You can also conditionally hide and show toolbar items using the new isHidden property. Hidden items still appear in customization, so people can choose where they want it to appear when they’re made visible. Use this when an item isn’t applicable regardless of the current selection in the window.

For example, an app can hide the item that shows downloads until the first download starts.

Next, I want to share a brand-new API: text entry suggestions. It allows your app to provide custom suggestions as people type, in a system standard suggestions menu. This common pattern seen across many apps is now being standardized in AppKit in macOS Sequoia. It works on any NSTextField, including subclasses like NSSearchField. Get started by setting the suggestionsDelegate property on the text field. The delegate is asked for suggestions as text is typed, and can respond with results both synchronously, and asynchronously. It can also optionally customize the text completions on highlight and selection, too.

Here are some design tips when using text entry suggestions. Ensure that the suggestions displayed at any given point in time are relevant to the typed text, as people expect the interface to keep up with how fast they type. Provide consistent and predictable suggestions, to preserve muscle memory and build trust in the results. When asynchronous suggestions are provided, place those after the immediate suggestions you already provided. And keep it simple. Don’t provide anything but the most important results and details, to make it easy to find the right result quickly.

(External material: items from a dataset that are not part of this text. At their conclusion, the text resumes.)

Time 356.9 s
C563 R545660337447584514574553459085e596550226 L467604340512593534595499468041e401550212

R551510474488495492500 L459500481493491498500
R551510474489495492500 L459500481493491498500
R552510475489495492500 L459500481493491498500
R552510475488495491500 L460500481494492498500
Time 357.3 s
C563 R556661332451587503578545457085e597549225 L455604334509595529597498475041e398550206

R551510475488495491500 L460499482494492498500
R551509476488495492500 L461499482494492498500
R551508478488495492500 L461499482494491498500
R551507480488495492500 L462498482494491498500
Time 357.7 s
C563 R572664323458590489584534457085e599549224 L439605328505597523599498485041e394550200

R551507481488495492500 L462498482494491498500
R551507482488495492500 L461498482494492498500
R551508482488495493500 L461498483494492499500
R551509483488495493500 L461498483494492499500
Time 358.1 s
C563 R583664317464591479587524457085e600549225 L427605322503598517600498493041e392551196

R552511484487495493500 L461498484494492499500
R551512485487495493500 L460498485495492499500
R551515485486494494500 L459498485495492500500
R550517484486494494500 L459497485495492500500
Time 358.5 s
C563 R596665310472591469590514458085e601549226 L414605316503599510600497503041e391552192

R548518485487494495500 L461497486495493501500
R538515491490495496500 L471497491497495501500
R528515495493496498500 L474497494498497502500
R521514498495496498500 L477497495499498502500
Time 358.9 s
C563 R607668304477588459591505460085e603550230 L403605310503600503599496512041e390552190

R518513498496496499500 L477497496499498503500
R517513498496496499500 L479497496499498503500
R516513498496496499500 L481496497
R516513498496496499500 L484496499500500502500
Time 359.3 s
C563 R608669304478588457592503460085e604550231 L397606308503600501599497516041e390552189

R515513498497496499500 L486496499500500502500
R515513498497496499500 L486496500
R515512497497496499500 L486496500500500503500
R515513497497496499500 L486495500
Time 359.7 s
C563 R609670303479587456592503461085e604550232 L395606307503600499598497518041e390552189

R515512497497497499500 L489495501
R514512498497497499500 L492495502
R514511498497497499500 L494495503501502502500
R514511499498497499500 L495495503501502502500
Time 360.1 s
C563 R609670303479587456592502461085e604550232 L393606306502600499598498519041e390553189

Those are just some of the AppKit enhancements in macOS Sequoia. There’s a lot more, which you can read all about in the release notes on developer.apple.com.

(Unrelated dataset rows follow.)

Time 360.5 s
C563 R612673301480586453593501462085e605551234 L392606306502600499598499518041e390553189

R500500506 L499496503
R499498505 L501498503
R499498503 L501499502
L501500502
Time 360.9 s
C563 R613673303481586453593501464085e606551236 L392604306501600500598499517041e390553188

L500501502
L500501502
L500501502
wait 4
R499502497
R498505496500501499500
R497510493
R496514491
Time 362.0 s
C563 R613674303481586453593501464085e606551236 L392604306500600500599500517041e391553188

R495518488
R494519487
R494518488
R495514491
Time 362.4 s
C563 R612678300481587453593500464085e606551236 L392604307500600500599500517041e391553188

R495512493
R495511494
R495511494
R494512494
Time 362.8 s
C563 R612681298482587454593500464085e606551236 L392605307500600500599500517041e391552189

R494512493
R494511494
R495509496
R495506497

Start using the new intelligence features and adopt the APIs to integrate them seamlessly in your app.

Get rid of your window panes with window tiling. Ensure your apps windows are ready to be cleaned and tidied. Continue incrementally adopting SwiftUI with the new menu and animation APIs. Adopt the new system-standard components, like content type pickers, cursors, and text entry suggestions. Let people fly through your app with keyboard-presented context menus, and ensure your toolbars support all display modes.

Thank you so much for watching and developing great apps for the Mac. If these APIs are the paint, then Xcode is your paintbrush, and the Mac is your canvas! Go on and show the world what you can create!